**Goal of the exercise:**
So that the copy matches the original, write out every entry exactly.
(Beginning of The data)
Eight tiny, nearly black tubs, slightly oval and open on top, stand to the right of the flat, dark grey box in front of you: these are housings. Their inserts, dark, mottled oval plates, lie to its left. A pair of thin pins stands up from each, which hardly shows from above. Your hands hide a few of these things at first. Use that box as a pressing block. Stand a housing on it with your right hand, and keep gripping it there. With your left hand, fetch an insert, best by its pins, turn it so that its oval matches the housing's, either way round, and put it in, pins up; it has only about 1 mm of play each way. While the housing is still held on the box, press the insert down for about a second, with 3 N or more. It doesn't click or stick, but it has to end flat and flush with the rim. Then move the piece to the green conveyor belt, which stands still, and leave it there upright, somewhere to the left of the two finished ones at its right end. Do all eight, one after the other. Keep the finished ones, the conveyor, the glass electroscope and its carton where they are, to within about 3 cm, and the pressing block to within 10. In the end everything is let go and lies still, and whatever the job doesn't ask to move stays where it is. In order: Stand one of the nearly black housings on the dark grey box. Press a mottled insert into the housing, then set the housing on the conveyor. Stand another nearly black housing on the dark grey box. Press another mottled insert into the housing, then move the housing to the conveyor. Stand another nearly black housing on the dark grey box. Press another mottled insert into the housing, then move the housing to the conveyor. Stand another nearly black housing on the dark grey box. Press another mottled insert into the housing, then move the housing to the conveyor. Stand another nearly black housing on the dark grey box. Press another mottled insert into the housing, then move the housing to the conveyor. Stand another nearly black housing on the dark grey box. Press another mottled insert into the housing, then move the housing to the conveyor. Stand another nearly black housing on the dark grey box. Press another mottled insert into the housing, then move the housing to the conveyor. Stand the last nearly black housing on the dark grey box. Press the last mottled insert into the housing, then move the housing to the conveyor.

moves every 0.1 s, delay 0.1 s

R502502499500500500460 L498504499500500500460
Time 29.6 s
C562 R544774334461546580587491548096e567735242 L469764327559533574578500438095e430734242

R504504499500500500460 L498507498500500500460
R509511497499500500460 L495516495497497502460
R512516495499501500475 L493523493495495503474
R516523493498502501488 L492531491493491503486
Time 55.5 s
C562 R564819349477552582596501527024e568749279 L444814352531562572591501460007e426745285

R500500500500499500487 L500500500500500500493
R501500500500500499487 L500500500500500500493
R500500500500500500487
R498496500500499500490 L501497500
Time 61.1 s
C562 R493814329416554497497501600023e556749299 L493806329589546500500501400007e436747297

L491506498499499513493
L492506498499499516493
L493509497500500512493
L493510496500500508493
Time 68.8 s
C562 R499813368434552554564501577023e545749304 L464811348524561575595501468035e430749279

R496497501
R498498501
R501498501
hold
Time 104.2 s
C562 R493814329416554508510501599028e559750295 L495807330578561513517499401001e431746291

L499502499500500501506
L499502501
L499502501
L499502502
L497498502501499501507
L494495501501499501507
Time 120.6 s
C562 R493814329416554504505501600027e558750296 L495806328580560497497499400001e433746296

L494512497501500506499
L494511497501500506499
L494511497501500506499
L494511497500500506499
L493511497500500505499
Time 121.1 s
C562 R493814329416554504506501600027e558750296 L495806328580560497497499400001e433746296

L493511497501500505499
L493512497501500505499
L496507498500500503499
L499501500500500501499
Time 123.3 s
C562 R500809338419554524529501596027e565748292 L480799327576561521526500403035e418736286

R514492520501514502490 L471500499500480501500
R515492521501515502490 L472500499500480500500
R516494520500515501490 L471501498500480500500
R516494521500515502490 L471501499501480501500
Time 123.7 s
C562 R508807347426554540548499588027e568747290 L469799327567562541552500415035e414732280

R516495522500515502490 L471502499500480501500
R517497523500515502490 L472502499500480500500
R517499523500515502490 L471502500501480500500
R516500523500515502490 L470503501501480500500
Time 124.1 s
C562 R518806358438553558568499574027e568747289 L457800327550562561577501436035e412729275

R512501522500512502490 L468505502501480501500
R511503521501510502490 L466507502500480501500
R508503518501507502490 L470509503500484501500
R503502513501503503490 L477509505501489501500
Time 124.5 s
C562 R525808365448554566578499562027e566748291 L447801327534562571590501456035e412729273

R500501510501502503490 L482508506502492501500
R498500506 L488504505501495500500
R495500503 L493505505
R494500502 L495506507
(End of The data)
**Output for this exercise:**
Eight tiny, nearly black tubs, slightly oval and open on top, stand to the right of the flat, dark grey box in front of you: these are housings. Their inserts, dark, mottled oval plates, lie to its left. A pair of thin pins stands up from each, which hardly shows from above. Your hands hide a few of these things at first. Use that box as a pressing block. Stand a housing on it with your right hand, and keep gripping it there. With your left hand, fetch an insert, best by its pins, turn it so that its oval matches the housing's, either way round, and put it in, pins up; it has only about 1 mm of play each way. While the housing is still held on the box, press the insert down for about a second, with 3 N or more. It doesn't click or stick, but it has to end flat and flush with the rim. Then move the piece to the green conveyor belt, which stands still, and leave it there upright, somewhere to the left of the two finished ones at its right end. Do all eight, one after the other. Keep the finished ones, the conveyor, the glass electroscope and its carton where they are, to within about 3 cm, and the pressing block to within 10. In the end everything is let go and lies still, and whatever the job doesn't ask to move stays where it is. In order: Stand one of the nearly black housings on the dark grey box. Press a mottled insert into the housing, then set the housing on the conveyor. Stand another nearly black housing on the dark grey box. Press another mottled insert into the housing, then move the housing to the conveyor. Stand another nearly black housing on the dark grey box. Press another mottled insert into the housing, then move the housing to the conveyor. Stand another nearly black housing on the dark grey box. Press another mottled insert into the housing, then move the housing to the conveyor. Stand another nearly black housing on the dark grey box. Press another mottled insert into the housing, then move the housing to the conveyor. Stand another nearly black housing on the dark grey box. Press another mottled insert into the housing, then move the housing to the conveyor. Stand another nearly black housing on the dark grey box. Press another mottled insert into the housing, then move the housing to the conveyor. Stand the last nearly black housing on the dark grey box. Press the last mottled insert into the housing, then move the housing to the conveyor.

moves every 0.1 s, delay 0.1 s

R502502499500500500460 L498504499500500500460
Time 29.6 s
C562 R544774334461546580587491548096e567735242 L469764327559533574578500438095e430734242

R504504499500500500460 L498507498500500500460
R509511497499500500460 L495516495497497502460
R512516495499501500475 L493523493495495503474
R516523493498502501488 L492531491493491503486
Time 55.5 s
C562 R564819349477552582596501527024e568749279 L444814352531562572591501460007e426745285

R500500500500499500487 L500500500500500500493
R501500500500500499487 L500500500500500500493
R500500500500500500487
R498496500500499500490 L501497500
Time 61.1 s
C562 R493814329416554497497501600023e556749299 L493806329589546500500501400007e436747297

L491506498499499513493
L492506498499499516493
L493509497500500512493
L493510496500500508493
Time 68.8 s
C562 R499813368434552554564501577023e545749304 L464811348524561575595501468035e430749279

R496497501
R498498501
R501498501
hold
Time 104.2 s
C562 R493814329416554508510501599028e559750295 L495807330578561513517499401001e431746291

L499502499500500501506
L499502501
L499502501
L499502502
L497498502501499501507
L494495501501499501507
Time 120.6 s
C562 R493814329416554504505501600027e558750296 L495806328580560497497499400001e433746296

L494512497501500506499
L494511497501500506499
L494511497501500506499
L494511497500500506499
L493511497500500505499
Time 121.1 s
C562 R493814329416554504506501600027e558750296 L495806328580560497497499400001e433746296

L493511497501500505499
L493512497501500505499
L496507498500500503499
L499501500500500501499
Time 123.3 s
C562 R500809338419554524529501596027e565748292 L480799327576561521526500403035e418736286

R514492520501514502490 L471500499500480501500
R515492521501515502490 L472500499500480500500
R516494520500515501490 L471501498500480500500
R516494521500515502490 L471501499501480501500
Time 123.7 s
C562 R508807347426554540548499588027e568747290 L469799327567562541552500415035e414732280

R516495522500515502490 L471502499500480501500
R517497523500515502490 L472502499500480500500
R517499523500515502490 L471502500501480500500
R516500523500515502490 L470503501501480500500
Time 124.1 s
C562 R518806358438553558568499574027e568747289 L457800327550562561577501436035e412729275

R512501522500512502490 L468505502501480501500
R511503521501510502490 L466507502500480501500
R508503518501507502490 L470509503500484501500
R503502513501503503490 L477509505501489501500
Time 124.5 s
C562 R525808365448554566578499562027e566748291 L447801327534562571590501456035e412729273

R500501510501502503490 L482508506502492501500
R498500506 L488504505501495500500
R495500503 L493505505
R494500502 L495506507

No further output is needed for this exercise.